Paranoid Park, 2007

There is a palpable sentiment of trying to capture the ephemeral that runs through Gus Van Sant’s Paranoid Park, a film that further modulates his now familiar aesthetic of melding abstract episodes of hypnotic time drift with the alienated portrait of imploding, angry youth that have characterized his more recent films (beginning with his Béla Tarr epiphany film, Gerry). Based on the young adult novel by Portland author, Blake Nelson, the film follows a cherubic, teenaged skater, Alex’s (Gabe Nevins) process of writing a diaristic letter to an unknown recipient (later revealed to be a classmate and casual acquaintance named Macy (Lauren Mc Kinney)) at an overgrown lookout near a desolate sound.
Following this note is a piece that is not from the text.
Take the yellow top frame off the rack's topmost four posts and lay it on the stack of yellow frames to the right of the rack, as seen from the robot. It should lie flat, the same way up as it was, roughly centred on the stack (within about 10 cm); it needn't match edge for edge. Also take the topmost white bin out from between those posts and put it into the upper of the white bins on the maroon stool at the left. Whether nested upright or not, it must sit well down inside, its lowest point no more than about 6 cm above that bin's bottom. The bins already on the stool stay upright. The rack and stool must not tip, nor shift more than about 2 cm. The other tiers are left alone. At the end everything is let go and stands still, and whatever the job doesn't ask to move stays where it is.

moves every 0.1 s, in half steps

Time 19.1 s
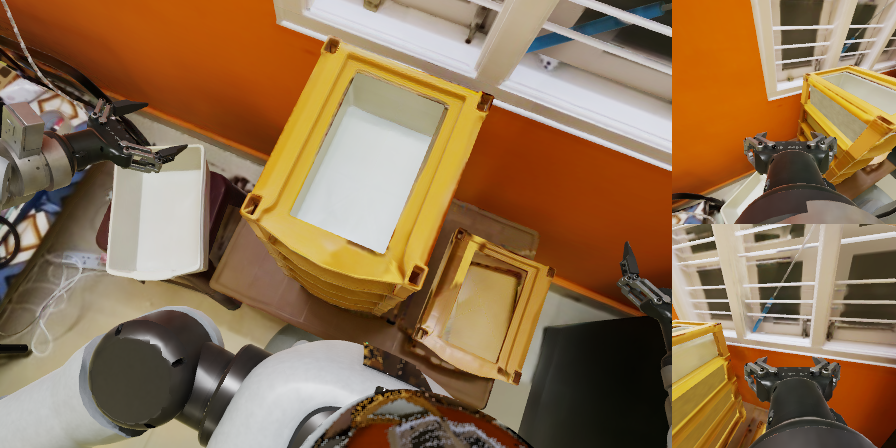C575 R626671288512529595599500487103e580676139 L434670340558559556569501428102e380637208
Unfolding in often repeating, time altered flashbacks that recount Alex’s suppressed, traumatic experience – and moments of pure bliss – surrounding his consuming, but reluctant obsession to visit Paranoid Park (an abandoned industrial site that was transformed into an advanced skate park by homeless, thrill-seeking kids), that are juxtaposed against images of his upended personal life as his separated parents (Grace Carter and John “Smay” Williamson) attempt to reassure him of their undying love and support despite their impending divorce, and his flighty, cheerleader girlfriend, Jennifer (Taylor Momsen) continues to pressure him to have sex, the film is an airy and swooning, if delicate and friable tone piece that strives to give form to an adolescent’s subconscious awareness of passage, moral consequence, and impermanence that comes with the process of maturation. In a sense, his parents’ vain promise that everything will be the same as before becomes a sobering reinforcement of his own realization of its consequential impossibility after a reckless, life-altering experience. It is within this consciousness of irretrievable time that the impressionistic, swooning slow motion images of skaters riding the concrete waves of Paranoid Park become an intrinsic reflection of Alex’s own impressionable psyche – a naïve representation of his own desperate, unarticulated desire to manipulate time and return to an enchanted place of blissful innocence and fanciful imagination.